49. It was rightly held that the condonation cannot be a matter of routine;
rather must be based upon some reasoning. It is intended to cater to genuine cases and must not be extended to a person oblivious to his rights and entitlements.
50. The Apex Court in the case of Basawaraj vs. Land Acquisition Officer (2013) 14 SCC 81 and Ramlal vs. Rewa Coalfields Ltd. 1961 SCC OnLine SC 39 had concluded that it is well settled that sufficient cause "must be inferred liberally as to ensure that substantive justice is done but only to the extent where inaction, negligence or lack of bona fide cannot be imputed to the party seeking condonation of
delay".
51. Yet, on the other hand in H. Guruswamy & Ors. Vs. Krishnaiah (since deceased) through LRs (2025 SCC OnLine SC 54), Order dated 08.01.2025 of Supreme Court of India in Civil Appeal No.317 of 2025 observed that the concepts such as liberal approach, justice oriented approach substantial justice should not be employed to frustrate or jettison the substantial law of limitation, yet the length of delay is definitely a relevant factor which must be taken into consideration while considering whether the delay should be condoned or not.
52. Moreover, while considering the reasons for condonation of delay the Court must not start with the merits of the main matter. The Court owes a duty to first ascertain the bona fide of the explanation offered by the parties seeking condonation.
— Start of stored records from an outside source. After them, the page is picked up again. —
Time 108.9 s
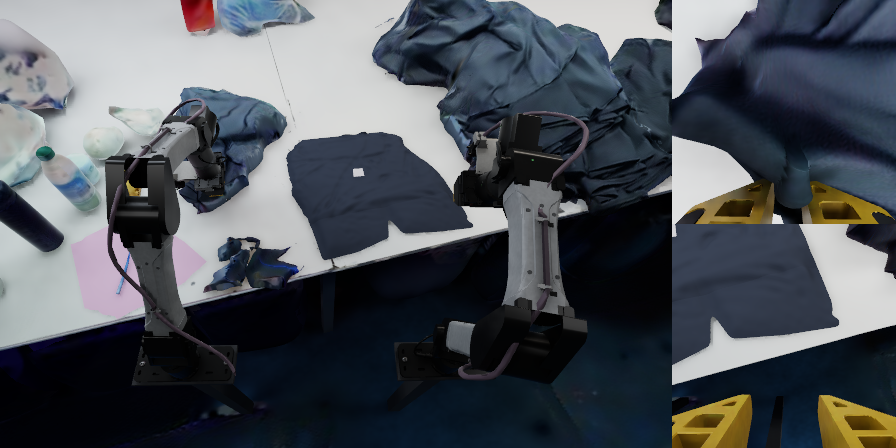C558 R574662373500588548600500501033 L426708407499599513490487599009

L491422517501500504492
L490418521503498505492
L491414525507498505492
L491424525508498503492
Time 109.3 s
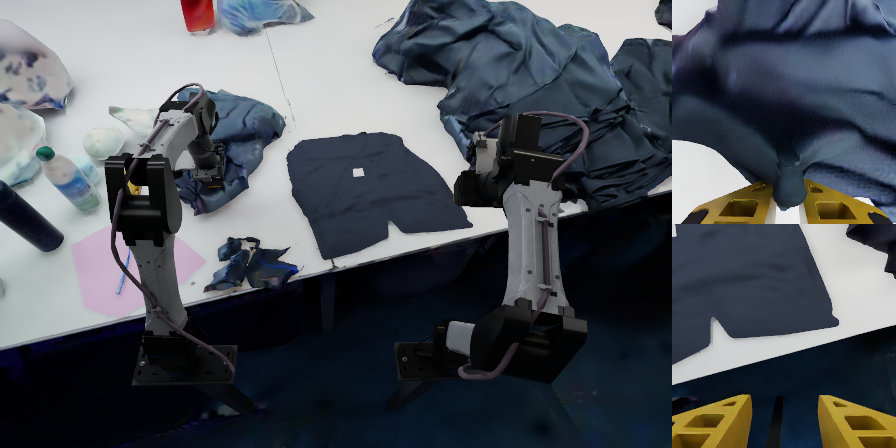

It is only if the sufficient cause aside by the litigant and the opposition of the other side is equally balanced that the Court may bring into it the merits of the matter for the purpose of condonation of delay.
53. The learned Appellate Court has rightly considered all the grounds agitated in the Application and has rightly exercised the discretion of dismissing the Condonation Application. The impugned Order is well reasoned and there is no arbitrariness or capriciousness evident in the discretion exercised by the learned Appellate Court in not accepting the reasons given for condonation of delay, which has been rightly rejected.
54. It may also be observed that there is no Substantial question of Law which has been raised in the present Appeal. The challenge is only to
the facts, which is beyond the scope of a Second Regular Appeal.
55. There is no merit in the present Appeal, which is hereby dismissed.
The pending Applications if any stands disposed of, accordingly.